Жизнь духа вовсе не имеет остановок и перерыва (по сути, не имеет и состояния, все происходит сейчас), стало быть, если некий человек в то самое мгновение, когда он узнает правое, не совершает его, происходит вот что: вначале осознание иссушается. Затем остается лишь узнать, что думает об остатке воля. Воля ведь — деятель диалектический, который, в свою очередь, распоряжается всей низшей природой человека. Если она не дает согласия на итог осознания, она, однако же, вовсе не принимает с необходимостью решение делать противоположное тому, что схвачено осознанием, — подобные разногласия весьма редки; однако она позволяет пройти некоторому времени (букв.: "промежуток", дат.: Interim.), тем самым открывается возможность замещения, а она говорит: поглядим завтра. Между тем осознание все больше затемняется, и все больше побеждают низкие стороны нашей природы; увы: и о добро надобно творить сразу же, как только оно узнано (вот почему в чистой спекуляции переход от мышления к бытию столь легок — все ведь дано заранее, с самого начала), тогда как в случае наших низших инстинктов важно как раз медлить — это те замещения, которые по душе воле, наполовину закрывающей на это глаза. Когда же осознание достаточно затемнилось, оно лучше может договориться с волей; в конце концов наступает полное согласие, ибо оно тут перешло в другой лагерь и прекрасным образом одобряет теперь все то, что само же и подготовило. Так, видимо, живут толпы людей; они как безумные трудятся над тем. чтобы затемнить свое этическое и этико-религиозное суждение, которое толкает их к решениям и следствиям, порицаемым их собственной низшей природой; вместо этого они развивают в себе эстетическое и метафизическое сознание, которое служит всего лишь отвлечением от этического.

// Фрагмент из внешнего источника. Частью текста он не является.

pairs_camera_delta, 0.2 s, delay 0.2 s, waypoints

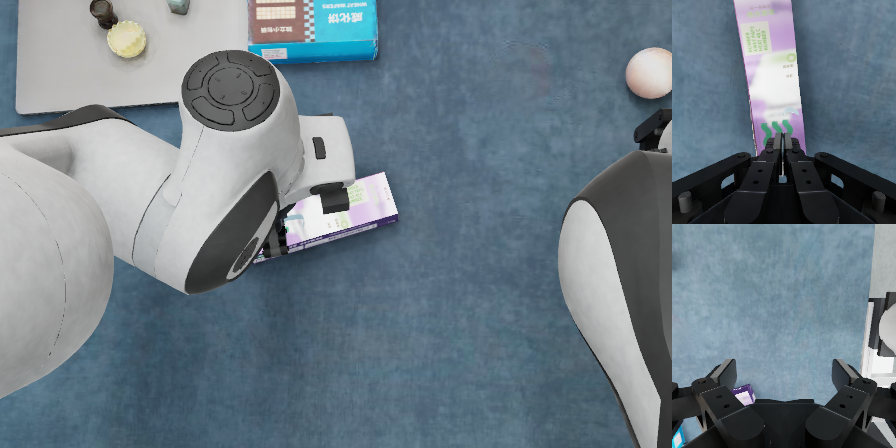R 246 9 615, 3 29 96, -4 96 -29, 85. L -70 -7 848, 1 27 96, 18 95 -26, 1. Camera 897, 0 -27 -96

Но в наших рассуждениях превзошли ли мы сократизм ? Нет, ибо Сократ сказал бы, что, если все происходит таким образом, это как раз доказательство того, что наш человек все же не понял праведного. Иначе говоря, для того чтобы заявить, что некто, зная это, творит неправое. что он, осознав правое, творит неправое, — эллинизму не хватало мужества, он избегал этого, говоря: когда некто творит неправое, он не понял правого.

Все это не подлежит сомнению; и я добавлю, что совершенно невозможно чтобы человек мог выйти за пределы этого взгляда, мог совершенно один и сам по себе сказать, что такое грех, поскольку он как раз пребывает во грехе; все его рассуждения о грех в основе своей суть лишь приукрашивание, оправдание, греховное смягчение. Вот почему христианство начинает восхождение и другим способом, полагая необходимость откровения Божьего, которое наставляет человека о грехе, показывая ему. что грех состоит не в том, что не понимают правого, но в том, что его не желают понять, не желают правого.